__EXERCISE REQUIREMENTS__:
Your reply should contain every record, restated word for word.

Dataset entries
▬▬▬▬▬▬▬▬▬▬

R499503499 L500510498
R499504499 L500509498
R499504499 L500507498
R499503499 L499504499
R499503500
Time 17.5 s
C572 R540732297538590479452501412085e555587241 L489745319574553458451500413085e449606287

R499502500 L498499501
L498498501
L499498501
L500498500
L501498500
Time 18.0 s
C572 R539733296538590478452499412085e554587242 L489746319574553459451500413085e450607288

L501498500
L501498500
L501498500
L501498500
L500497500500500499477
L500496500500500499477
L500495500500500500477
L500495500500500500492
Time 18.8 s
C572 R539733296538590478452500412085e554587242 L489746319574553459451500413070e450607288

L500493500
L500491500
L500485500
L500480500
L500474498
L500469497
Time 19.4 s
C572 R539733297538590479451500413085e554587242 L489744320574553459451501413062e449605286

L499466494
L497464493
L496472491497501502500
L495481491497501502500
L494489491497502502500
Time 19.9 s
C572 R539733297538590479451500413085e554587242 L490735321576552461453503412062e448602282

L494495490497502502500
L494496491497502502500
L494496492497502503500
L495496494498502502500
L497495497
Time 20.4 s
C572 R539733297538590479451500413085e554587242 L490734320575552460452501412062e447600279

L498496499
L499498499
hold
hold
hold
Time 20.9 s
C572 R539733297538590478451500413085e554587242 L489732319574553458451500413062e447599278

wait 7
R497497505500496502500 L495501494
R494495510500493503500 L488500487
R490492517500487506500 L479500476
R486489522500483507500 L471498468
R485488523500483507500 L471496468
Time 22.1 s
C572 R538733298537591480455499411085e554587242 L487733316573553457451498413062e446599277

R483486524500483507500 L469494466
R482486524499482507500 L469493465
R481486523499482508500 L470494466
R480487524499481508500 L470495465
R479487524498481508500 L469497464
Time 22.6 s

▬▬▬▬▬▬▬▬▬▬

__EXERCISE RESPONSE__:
R499503499 L500510498
R499504499 L500509498
R499504499 L500507498
R499503499 L499504499
R499503500
Time 17.5 s
C572 R540732297538590479452501412085e555587241 L489745319574553458451500413085e449606287

R499502500 L498499501
L498498501
L499498501
L500498500
L501498500
Time 18.0 s
C572 R539733296538590478452499412085e554587242 L489746319574553459451500413085e450607288

L501498500
L501498500
L501498500
L501498500
L500497500500500499477
L500496500500500499477
L500495500500500500477
L500495500500500500492
Time 18.8 s
C572 R539733296538590478452500412085e554587242 L489746319574553459451500413070e450607288

L500493500
L500491500
L500485500
L500480500
L500474498
L500469497
Time 19.4 s
C572 R539733297538590479451500413085e554587242 L489744320574553459451501413062e449605286

L499466494
L497464493
L496472491497501502500
L495481491497501502500
L494489491497502502500
Time 19.9 s
C572 R539733297538590479451500413085e554587242 L490735321576552461453503412062e448602282

L494495490497502502500
L494496491497502502500
L494496492497502503500
L495496494498502502500
L497495497
Time 20.4 s
C572 R539733297538590479451500413085e554587242 L490734320575552460452501412062e447600279

L498496499
L499498499
hold
hold
hold
Time 20.9 s
C572 R539733297538590478451500413085e554587242 L489732319574553458451500413062e447599278

wait 7
R497497505500496502500 L495501494
R494495510500493503500 L488500487
R490492517500487506500 L479500476
R486489522500483507500 L471498468
R485488523500483507500 L471496468
Time 22.1 s
C572 R538733298537591480455499411085e554587242 L487733316573553457451498413062e446599277

R483486524500483507500 L469494466
R482486524499482507500 L469493465
R481486523499482508500 L470494466
R480487524499481508500 L470495465
R479487524498481508500 L469497464
Time 22.6 s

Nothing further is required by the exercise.